ReaderWriterLinks: TGIF edition

by Sunita

It’s almost the end of the week, I was about to say the end of the workweek but so many people have jobs that span all seven days now. Anyway, so much stuff popped up in my surfing forays, RSS feeds, etc. that I have an abundance, so here’s a batch to get us started.


If you’re on Twitter you’ve probably already seen this first one, and I posted it on GR, but it’s worth posting over and over because it’s so good and so different from the tee-hee-romance-genre stories we tend to get.

The Guardian published longread on the state of diversity in the romance genre (just ignore the 50-shades headline, Guardian headline writers are the worst sometimes). The reporter talked to a lot of people and I appreciate that she went and talked to writers in state chapters, rather than just doing the usual email and phone interviews of the names we all see over and over again in stories about the industry. There are lots of fascinating and depressing nuggets of information, including this eye-opening one about Harlequin’s treatment of a Suzanne Brockmann novel:

Marketing black love stories to black women was one thing, but publishers remained sceptical about the idea that white readers would read those same stories. In the late 1990s, Suzanne Brockmann, a white author writing a sequence of Harlequin romances about sexy Navy Seals, decided that she wanted to make a black character the hero of her next book. It was, she admits now, something of a “white saviour” move. Brockmann’s thinking, she told me, was that Harlequin simply didn’t realise the commercial opportunity it was missing by not printing more black romances.

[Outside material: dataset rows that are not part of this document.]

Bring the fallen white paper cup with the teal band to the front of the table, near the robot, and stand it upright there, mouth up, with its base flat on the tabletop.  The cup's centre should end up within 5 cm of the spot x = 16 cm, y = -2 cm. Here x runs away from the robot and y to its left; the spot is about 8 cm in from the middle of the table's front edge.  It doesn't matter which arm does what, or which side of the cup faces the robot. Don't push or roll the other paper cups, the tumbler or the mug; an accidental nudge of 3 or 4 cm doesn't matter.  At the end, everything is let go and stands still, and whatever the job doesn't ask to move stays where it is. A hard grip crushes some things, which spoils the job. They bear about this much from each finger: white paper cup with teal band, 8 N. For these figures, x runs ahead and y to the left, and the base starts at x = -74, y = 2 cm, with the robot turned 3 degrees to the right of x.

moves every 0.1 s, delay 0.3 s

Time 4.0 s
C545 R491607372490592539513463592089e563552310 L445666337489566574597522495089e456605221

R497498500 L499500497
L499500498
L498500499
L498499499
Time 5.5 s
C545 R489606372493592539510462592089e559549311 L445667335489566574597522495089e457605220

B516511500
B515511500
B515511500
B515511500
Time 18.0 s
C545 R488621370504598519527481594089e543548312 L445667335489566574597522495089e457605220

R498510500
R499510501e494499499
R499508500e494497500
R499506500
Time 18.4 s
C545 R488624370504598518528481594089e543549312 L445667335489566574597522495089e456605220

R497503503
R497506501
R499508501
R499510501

Harlequin published Brockmann’s book in 1998, but she was shocked by the way the company dealt with its publication. She recalled her publisher saying: “You will make half the money because we will print half the copies. We cannot send it to our subscription list.” It was the same argument Harlequin had made 14 years earlier: “We’ll get angry letters.” It wasn’t just black characters that Harlequin rejected, according to Brockmann. She said she was also told they would not publish a novel with an Asian American as the central character. (Brockmann later moved on to another publisher.)

And this paragraph made my stomach clench:

Kianna Alexander lives in a modest home south of Raleigh, North Carolina. Across the street, her neighbours have a set of Confederate flags on display, and when she walks around her rural neighborhood, Alexander tries to remember always to bring her ID, to prove, if anyone questions her, that she actually lives there.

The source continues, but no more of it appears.